Hari Minggu lalu sehat dengan kundalini reiki bersama tim liputan progama ibukota berkesempatan mengunjungi pabrik tahu di pinggiran kota Jakarta dan mengamati proses pembuatan tahu langsung di pabriknya. Tentu Anda semua kenal bahwa tahu sebagai salah satu jenis lauk pauk pelengkap makan mudah ditemui di seantero Jakarta, termasuk juga di kota Anda sendiri barangkali dan selalu hadir di meja makan setiap hari.

Keberadaan tahu hingga kini masih tetap digemari masyarakat mulai dari tingkatan sosial rakyat hingga pejabat, betul bukan? Nah…sebelum tahu-tahu tadi dikonsumsi ternyata makanan yang berasal dari kedelai ini mengalami proses pembuatan cukup unik dan menarik. Menariknya apa? Ayo sehat dengan kundalini reiki ajak Anda melihat ke pabriknya sambil mencicipi tahu di tengah udara mendung kota Jakarta.

Siapa yang tidak kenal tahu? Makanan yang biasanya dijadikan lauk pauk dan makanan selingan ini selain harganya murah meriah juga digemari oleh masyarakat banyak. Tahu yang dikonsumsi ini memiliki berbagai jenis nama dan macamnya. Ada tahu Bandung, tahu China, tahu Jambi, tahu Goreng dan tahu Sumedang.

Beda antara tahu goreng dan tahu Sumedang adalah pada tahu goreng sering digunakan untuk sayur sedangkan tahu Sumedang umumnya langsung dimakan dengan cabai rawit sebagai bumbu selingan. Tapi dari rasa tadi tahukah Anda bagaimana proses pembuatan tahu ini? Umumnya proses pembuatan tahu ini cukup sederhana dan tradisionil.

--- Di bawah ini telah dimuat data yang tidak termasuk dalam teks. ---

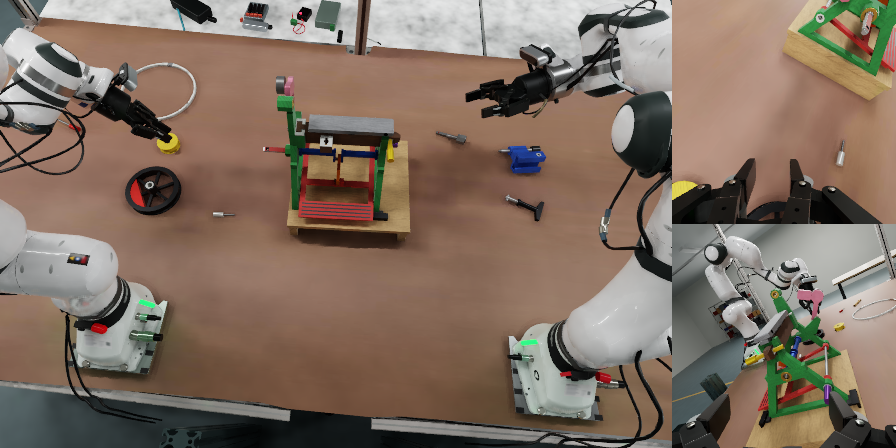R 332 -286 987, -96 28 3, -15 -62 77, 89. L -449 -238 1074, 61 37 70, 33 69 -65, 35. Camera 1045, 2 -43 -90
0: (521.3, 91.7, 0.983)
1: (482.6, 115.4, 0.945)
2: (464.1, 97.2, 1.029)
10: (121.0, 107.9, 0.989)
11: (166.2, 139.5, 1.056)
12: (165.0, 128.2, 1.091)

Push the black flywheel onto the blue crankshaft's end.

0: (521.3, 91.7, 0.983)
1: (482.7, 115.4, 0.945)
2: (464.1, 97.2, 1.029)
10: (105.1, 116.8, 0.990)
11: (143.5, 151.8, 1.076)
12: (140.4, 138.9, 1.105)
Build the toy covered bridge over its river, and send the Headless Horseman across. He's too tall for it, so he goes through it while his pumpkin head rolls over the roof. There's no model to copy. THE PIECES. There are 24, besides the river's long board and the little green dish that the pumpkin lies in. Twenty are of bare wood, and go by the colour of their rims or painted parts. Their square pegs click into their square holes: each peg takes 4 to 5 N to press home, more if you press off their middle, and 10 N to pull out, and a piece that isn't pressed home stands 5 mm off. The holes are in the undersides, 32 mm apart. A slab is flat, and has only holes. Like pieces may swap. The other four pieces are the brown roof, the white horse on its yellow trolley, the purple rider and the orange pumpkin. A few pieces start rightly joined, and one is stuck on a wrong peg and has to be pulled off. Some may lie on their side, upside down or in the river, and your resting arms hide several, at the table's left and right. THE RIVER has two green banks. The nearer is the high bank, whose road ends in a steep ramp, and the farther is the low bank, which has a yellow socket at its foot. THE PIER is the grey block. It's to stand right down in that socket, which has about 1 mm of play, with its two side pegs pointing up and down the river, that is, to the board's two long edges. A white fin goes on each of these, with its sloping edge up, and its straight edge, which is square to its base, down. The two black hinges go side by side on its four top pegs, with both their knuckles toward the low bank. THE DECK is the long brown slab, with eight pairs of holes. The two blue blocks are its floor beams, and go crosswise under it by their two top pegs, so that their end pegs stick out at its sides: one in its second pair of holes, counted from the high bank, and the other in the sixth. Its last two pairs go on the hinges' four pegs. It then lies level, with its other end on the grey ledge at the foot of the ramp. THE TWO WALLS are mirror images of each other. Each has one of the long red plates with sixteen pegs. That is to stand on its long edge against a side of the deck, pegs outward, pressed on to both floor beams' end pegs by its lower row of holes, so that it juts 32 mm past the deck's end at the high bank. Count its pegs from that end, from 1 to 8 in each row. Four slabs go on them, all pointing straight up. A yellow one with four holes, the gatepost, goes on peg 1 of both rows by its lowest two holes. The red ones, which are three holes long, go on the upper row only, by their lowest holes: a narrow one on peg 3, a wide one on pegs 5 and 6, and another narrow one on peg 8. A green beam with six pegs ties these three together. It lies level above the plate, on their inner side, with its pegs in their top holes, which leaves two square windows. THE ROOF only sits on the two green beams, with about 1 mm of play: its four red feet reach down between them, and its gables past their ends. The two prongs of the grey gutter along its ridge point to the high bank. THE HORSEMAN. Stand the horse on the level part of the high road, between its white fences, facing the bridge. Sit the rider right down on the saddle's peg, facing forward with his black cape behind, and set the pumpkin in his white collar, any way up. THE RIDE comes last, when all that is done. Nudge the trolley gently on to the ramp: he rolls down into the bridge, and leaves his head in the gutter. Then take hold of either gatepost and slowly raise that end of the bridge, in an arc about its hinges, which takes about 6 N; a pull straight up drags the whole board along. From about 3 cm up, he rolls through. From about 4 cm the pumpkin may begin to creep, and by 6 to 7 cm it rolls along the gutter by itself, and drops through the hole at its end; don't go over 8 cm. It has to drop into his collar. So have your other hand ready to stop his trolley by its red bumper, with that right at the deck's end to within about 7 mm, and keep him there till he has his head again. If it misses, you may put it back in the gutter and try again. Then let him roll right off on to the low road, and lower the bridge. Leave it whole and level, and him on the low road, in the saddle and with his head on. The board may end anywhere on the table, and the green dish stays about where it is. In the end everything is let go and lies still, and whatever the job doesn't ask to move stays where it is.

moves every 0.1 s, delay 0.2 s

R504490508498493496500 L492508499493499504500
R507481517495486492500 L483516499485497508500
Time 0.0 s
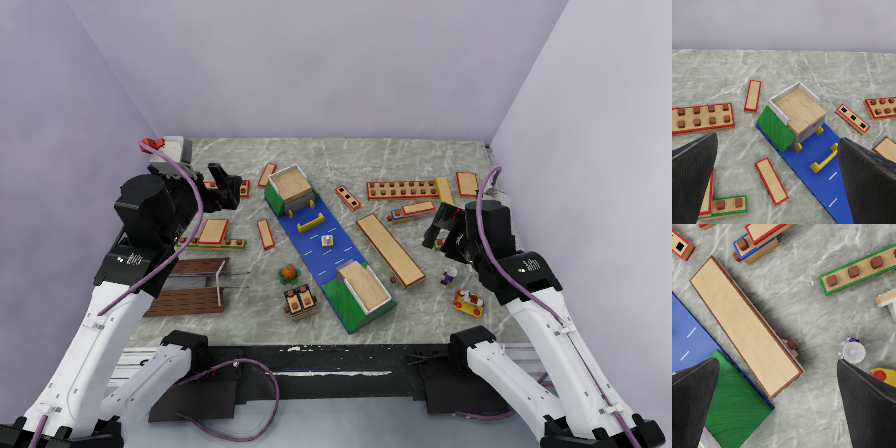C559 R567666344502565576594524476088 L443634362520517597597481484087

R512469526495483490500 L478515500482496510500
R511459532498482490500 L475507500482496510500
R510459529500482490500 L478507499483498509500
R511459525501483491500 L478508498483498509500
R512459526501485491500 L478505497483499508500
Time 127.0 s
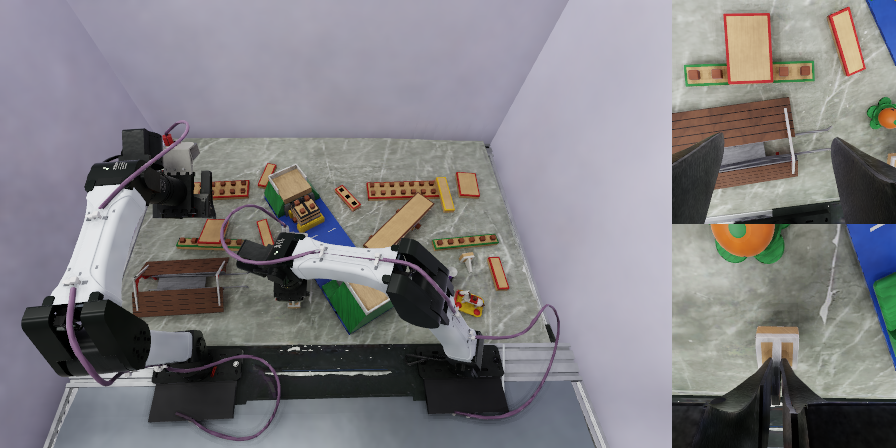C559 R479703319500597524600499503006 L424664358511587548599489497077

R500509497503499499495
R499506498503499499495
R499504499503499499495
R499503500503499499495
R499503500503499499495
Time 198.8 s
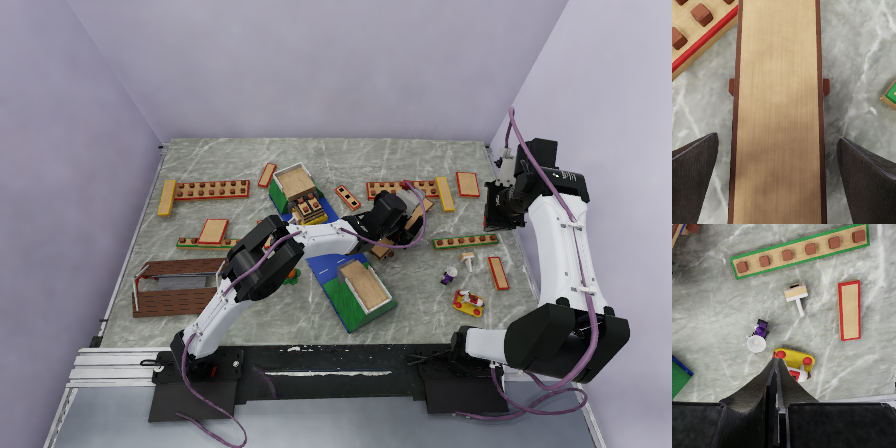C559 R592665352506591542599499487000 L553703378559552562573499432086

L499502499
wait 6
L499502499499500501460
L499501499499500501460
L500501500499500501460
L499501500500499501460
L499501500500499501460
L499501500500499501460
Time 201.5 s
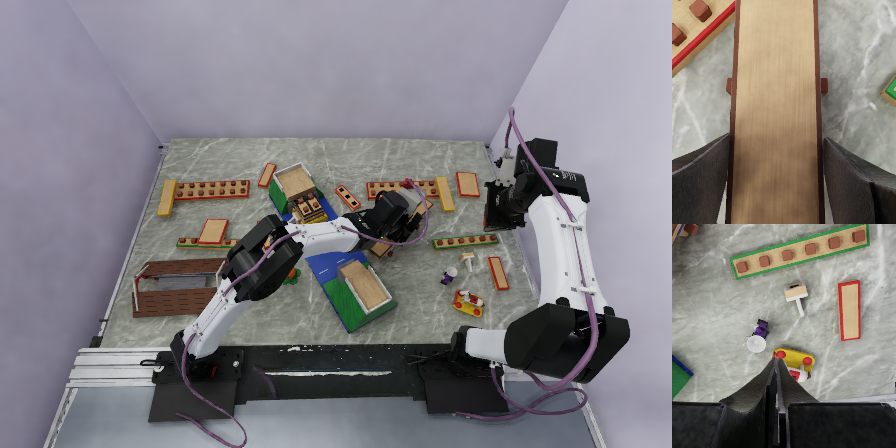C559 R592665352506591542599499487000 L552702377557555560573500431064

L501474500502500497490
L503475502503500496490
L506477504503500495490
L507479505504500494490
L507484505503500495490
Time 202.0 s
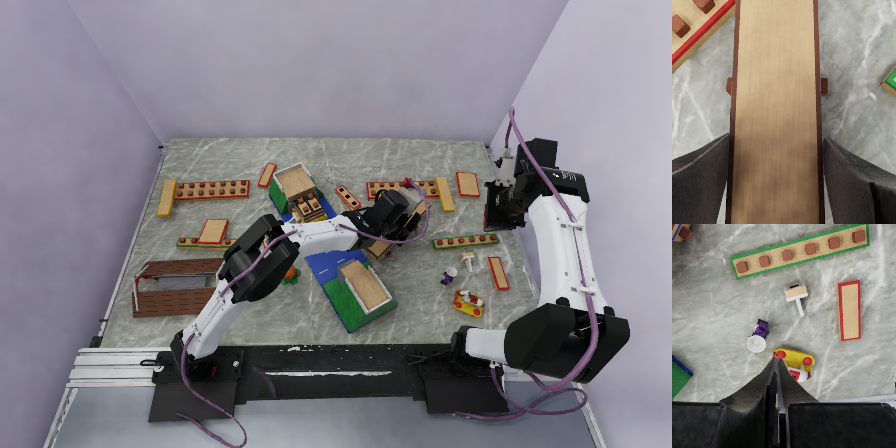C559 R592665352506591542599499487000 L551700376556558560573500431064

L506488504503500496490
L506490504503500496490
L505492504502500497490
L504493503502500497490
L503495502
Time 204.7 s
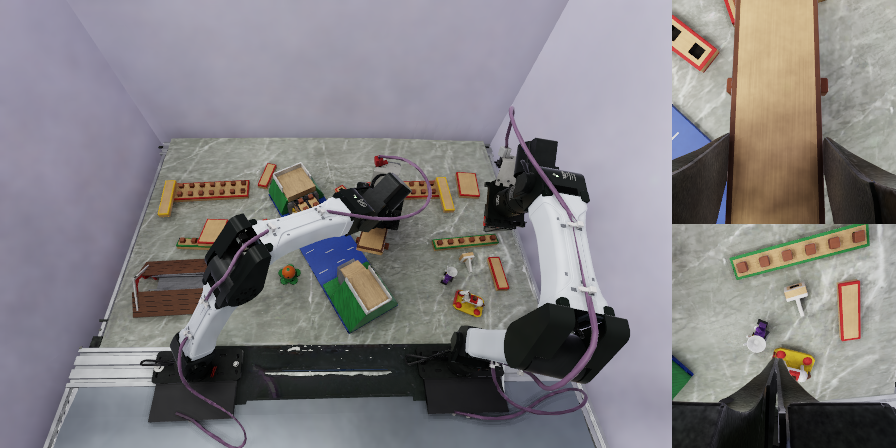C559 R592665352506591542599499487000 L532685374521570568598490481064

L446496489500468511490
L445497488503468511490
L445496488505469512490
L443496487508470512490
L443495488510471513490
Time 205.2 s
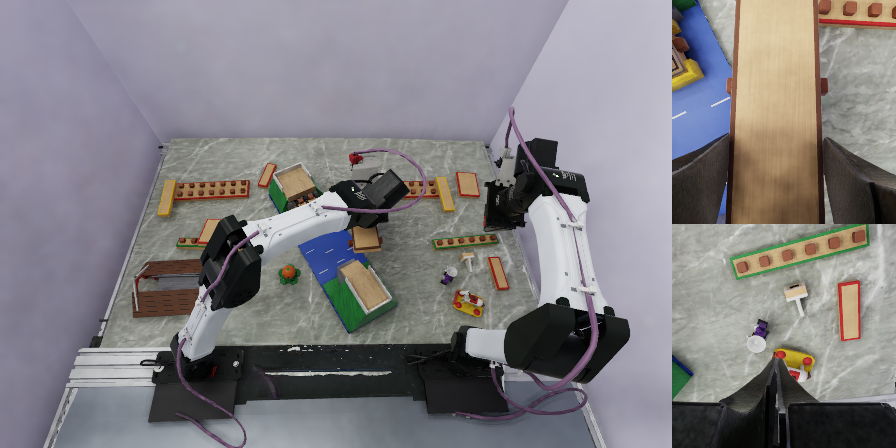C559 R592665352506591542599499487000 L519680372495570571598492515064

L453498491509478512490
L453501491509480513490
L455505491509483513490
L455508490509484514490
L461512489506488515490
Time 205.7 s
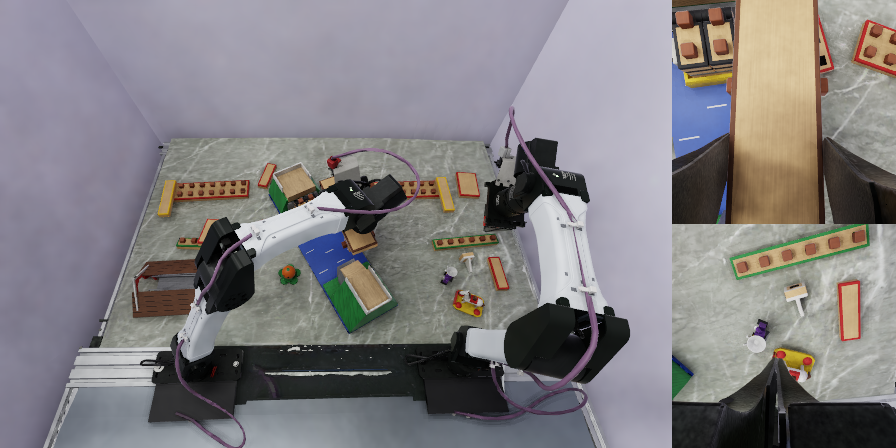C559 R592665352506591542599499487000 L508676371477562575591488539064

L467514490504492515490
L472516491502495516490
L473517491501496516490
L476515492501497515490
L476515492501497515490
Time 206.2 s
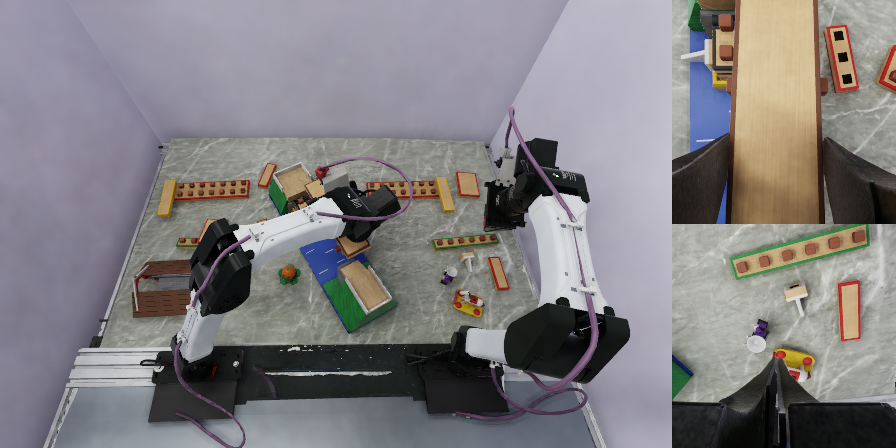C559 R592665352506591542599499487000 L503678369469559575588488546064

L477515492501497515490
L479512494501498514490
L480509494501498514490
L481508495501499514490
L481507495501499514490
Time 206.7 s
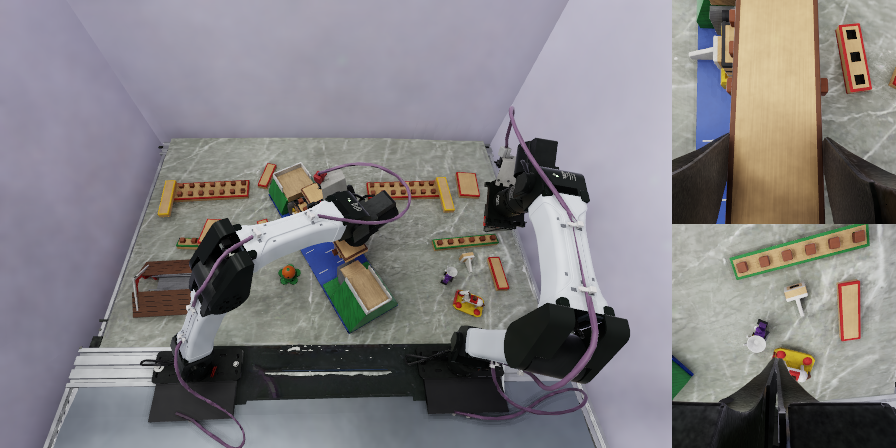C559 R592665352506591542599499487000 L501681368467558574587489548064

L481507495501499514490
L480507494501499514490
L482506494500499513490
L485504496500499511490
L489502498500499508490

Industri pabrik tahu merupakan industri yang di bilang cukup tradisional, walaupun ada sebagian yang sudah dikerjakan dengan alat – alat modern, tapi sebagian besar pabriik tahu di Indonesia masih menggunakan alat –alat tradisional.

Awalnya kedelai sebagai bahan baku tahu dicuci dan direbus. Setelah kedelai masak atau empuk , kedelai-kedelai ini digiling dengan menggunakan penggiling hingga menjadi lembut yang diistilahkan aci. Selanjutnya aci ini direbus kembali dan hasil rebusan yang kedua kali ini diendapkan untuk selanjutnya di saring, dicetak serta didinginkan.

Proses mencetak tahu dalam wadah ukuran bujur sangkar atau empat persegi panjang. Setelah keras tahu dikeluarkan dari cetakan.

Selesai proses ini barulah tahu-tahu ini dapat digoreng. Untuk jenis tahu Bandung proses pembuatannya sama saja namun agar tahu ini mempunyai warna khas sebagai tahu Bandung maka ditambahkan pewarna asli dari kunyit. Kunyit yang sudah bersih ditumbuk hingga halus kemudian diletakkan ke dalam kain penyaring. Kemudian kain penyaring ini dimasukkan ke dalam air rebusan hingga air rebusan berwarna kuning kunyit.

Tahu yang telah dicetak dimasukkan dan direbus kembali hingga tahu berubah warna menjadi kuning kunyit. Tahu yang sudah menyerap warna kuning kunyit ini lalu diangkat dan didinginkan. Akhirnya tahu pun siap dipasarkan ke konsumen penggemar tahu baik di desa atau di kota. Ampas dari sisa pembuatan tahu ini bisa digunakan untuk ternak sapi.

Menurut Haji Dindin salah seorang perajin tahu mengatakan bahwa kedelai yang digunakan sebagai bahan baku tahu merupakan kedelai import yang didatangkan dari Amerika. Sebenarnya kedelai dalam negeri pun tidak kalah mutunya dibandingkan dengan kedelai import dari Amerika ini.

Pabrik tahu milik Pak Haji yang didirikan sejak tahun 1989 ini memproduksi hingga 400 tahu goreng dan tahu Bandung per hari. Dari produksinya ini tahu-tahu tersebut dipasarkan ke beberapa pasar tradisional di Jakarta. Saat ini harga di pasaran untuk satu potong tahu goreng dihargai 150 rupiah per potong, sedangkan untuk tahu Bandung 400 rupiah per potong.

Pertanyaan sehat dengan kundalini reiki kepada pembaca semua, “Sudahkan untuk hari ini saja Anda mengkonsumsi tahu sebagai lauk pauk ataukah Anda juga sering masak sayur tahu sebagai menu harian yang terhidang di meja makan?”